Теперь он — заместитель мэра, и шагает пешком по улицам лишь потому, что взял за правило — по утрам всегда ходить пешком до Звездной. Здесь его ожидала служебная машина, шофер услужливо распахивал дверь — и Нартов подъезжал к мэрии как король. Или почти как король.
Площадь перед резиденцией мэра была пустынна. На парковке одиноко чернел «Мерседес» Старика. Правильный овал площади только что покрыли новым асфальтом, и сейчас, залитая водой поливалок, площадь напоминала озеро, в неподвижной глади которого отражались дома, деревья и синее небо. Старинный, Екатерининских еще времен особняк, в котором помещалась мэрия, после реставрации выкрасили в холодный бледно-голубой цвет, а многочисленные лепные украшения на фасаде и скульптуры на крыше — в темно-серый. Старик полагал, что подобное сочетание придает зданию строгость, не замечая, что дом сделался похожим на призрак. Жители города с присущим им юмором окрестили мэрию «Летучим голландцем».
Перед массивными, выкрашенными в черный цвет дверьми нахохлившейся птицей торчал охранник.
— Холод — наш первый друг, — сообщил Нартов и похлопал парня по плечу.
Уборщица мыла лестницу, и он пробежал по мокрым ступеням под рассерженное ворчанье старухи. Стол секретарши еще пустовал. Забытый с вечера цветок — подарок Нартова — надломившись, свесился из стакана. Низкое еще солнце, весело подмигивая, пряталось в зелени высоченных вязов. На цыпочках Нартов подошел к двери в кабинет мэра и осторожно толкнул ее. Старик, водрузив на переносицу очки, деловито щелкал по клавишам компьютера. Но едва Нартов вошел, тут же погасил экран.
— Ты видел это? — Старик гневно швырнул Нартову утренний выпуск газеты с фотографией изуродованного автобуса, так, будто его заместитель был виновен во взрыве.

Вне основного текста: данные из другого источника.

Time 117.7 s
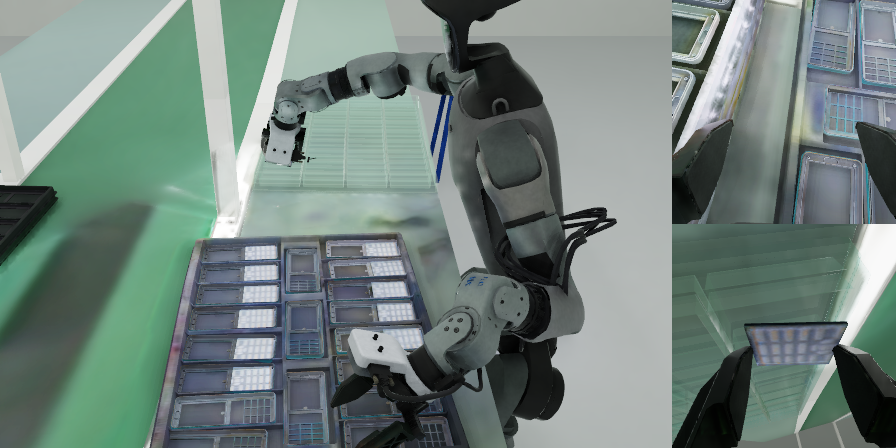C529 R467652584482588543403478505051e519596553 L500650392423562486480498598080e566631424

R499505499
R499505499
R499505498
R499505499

— Видел, и я… — Нартов предусмотрительно сделал паузу и брезгливо отстранил газету.
И мэр заметил его жест.
— Это Кентис, — сказал Старик и в ярости шлепнул газетой по столу. — Решил, что ЭТИМ можно откупиться от Лиги! Идиот!

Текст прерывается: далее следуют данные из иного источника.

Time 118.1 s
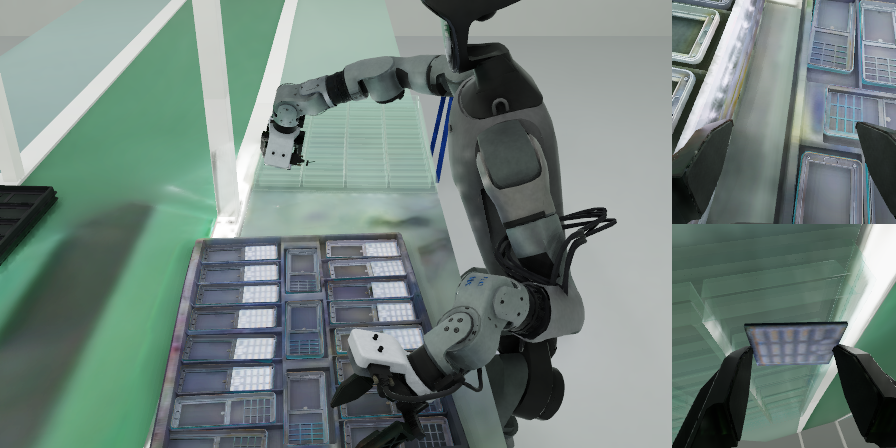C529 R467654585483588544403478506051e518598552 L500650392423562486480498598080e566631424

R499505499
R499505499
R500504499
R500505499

— Вы уверены? — вновь Павел замолчал на полуслове.
Старик снял очки и морщась, принялся тереть переносицу.
— Не сомневаюсь ни минуты. И тот взрыв в водосточной трубе — тоже его рук дело. Мне абсолютно не нравится затея Кентиса.
Нартов решил, что ослышался. Собственный сын устраивает два теракта, а мэр устало морщится и бормочет: «Мне не нравится».
— Но ведь это убийство…
— Павел, ты ничего не понимаешь, — вздохнул Старик. — Кентис затеял опасную игру. И я… я просто боюсь за него.
Кентис тоже любил упоминать слово «игра». Случайно это совпадение или нет, Нартов не знал. Впрочем, его интересовала не суть, а форма. Ибо только форма дает возможность действовать, а суть эти действия оправдывает.
— Самое лучшее для него сейчас — уехать из города, — сказал Старик после паузы. — Павел, я хочу, чтобы ты этим занялся.
— Даже если он будет сопротивляться?
— Он будет сопротивляться, — Старик сделал ударение на слове «будет». — Но я надеюсь на тебя. Ты умеешь настоять на своем.
— Приятно, что вы замечаете мои достоинства…
Нартов отвернулся, чтобы Старик не увидел его улыбки.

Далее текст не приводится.